Stem cell transplantation is also a good therapy option for HIV patients

    • Congress Reports
    • Infectiology
    • Oncology
    • RX
  • 3 minute read

At the ASH Congress in San Francisco, a study showed that HIV patients with relapsed or refractory lymphoma do not need to be treated differently than patients without HIV with regard to stem cell transplantation. In the future, this could (and should, according to the study leaders) lead to a situation in which not only HIV-specialized centers can offer this form of therapy. In the future, HIV infection alone should no longer be a reason not to include lymphoma patients in transplantation studies.

HIV infection increases the risk for non-Hodgkin’s (NHL) and Hodgkin’s (HL) lymphomas. Previously, patients with HIV-associated lymphoma (HAL) had significantly worse outcomes and increased treatment-associated mortality and morbidity compared with uninfected lymphoma patients – about 30 years ago, the prognosis of HIV-infected patients averaged just two months. Today, thanks to highly active antiretroviral therapy (HAART), this is no longer the case: HAL patients and patients without HIV infection can in principle receive the same lymphoma treatment.

However, what remained unclear until now was the role of autologous stem cell transplantation in HIV-infected patients. A study presented at the 2014 ASH Congress provided fundamental new insights in this regard that may well change clinical practice in this population.

BEAM regime before transplantation

Included were 43 patients, all older than 15 years, with chemotherapy-sensitive, refractory or relapsed NHL or HL and treatable HIV-1 infection. Three of the participants already showed progression before starting therapy and were therefore excluded.
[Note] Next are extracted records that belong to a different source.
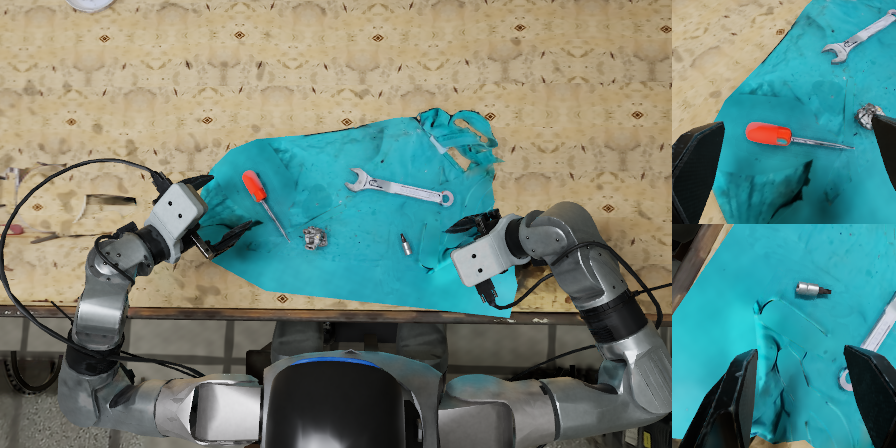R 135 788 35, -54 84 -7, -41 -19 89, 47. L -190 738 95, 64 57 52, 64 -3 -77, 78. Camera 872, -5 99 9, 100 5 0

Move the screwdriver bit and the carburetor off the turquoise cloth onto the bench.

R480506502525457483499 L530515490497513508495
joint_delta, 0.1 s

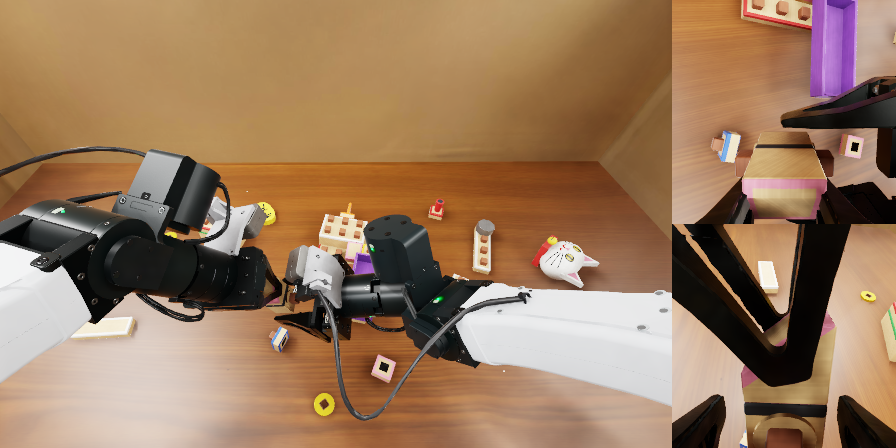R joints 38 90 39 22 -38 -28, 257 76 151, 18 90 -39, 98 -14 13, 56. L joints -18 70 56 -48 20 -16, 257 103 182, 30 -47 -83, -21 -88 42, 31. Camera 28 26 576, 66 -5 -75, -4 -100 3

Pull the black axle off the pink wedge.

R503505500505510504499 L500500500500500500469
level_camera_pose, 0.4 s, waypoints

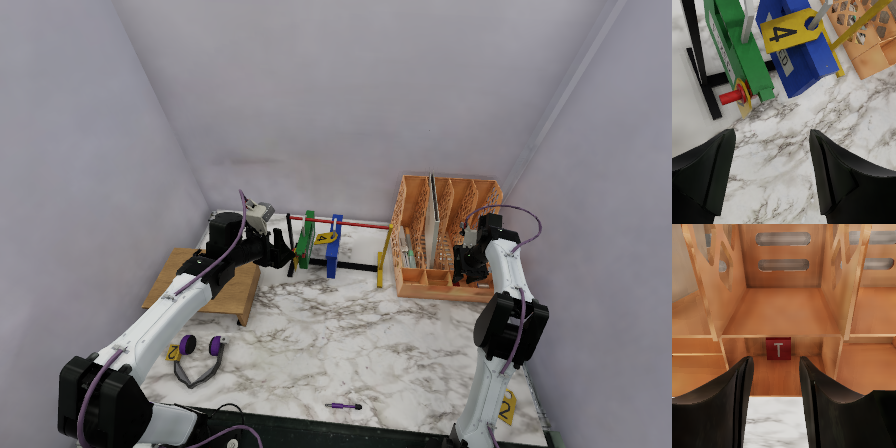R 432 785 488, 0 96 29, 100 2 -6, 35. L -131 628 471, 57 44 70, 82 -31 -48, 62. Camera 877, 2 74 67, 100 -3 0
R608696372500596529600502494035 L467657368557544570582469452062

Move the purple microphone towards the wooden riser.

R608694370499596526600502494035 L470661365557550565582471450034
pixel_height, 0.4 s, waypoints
Forty patients underwent transplantation on day 0, preceded by the high-dose BEAM regimen. This includes carmustine 300 mg/m2 (6 days prior), etoposide 100 mg/m2 2×/d (5-2 days prior), cytarabine 100 mg/m2 (5-2 days prior), and melphalan 140 mg/m2 (1 day prior). HAART was suspended during the preparatory regimen and then until therapy-associated gastrointestinal toxicities such as nausea and vomiting had resolved. The primary endpoint of the study was 1-year overall survival. Secondary endpoints included response, transplant-related mortality, progression-free survival (PFS), and infection-related complications.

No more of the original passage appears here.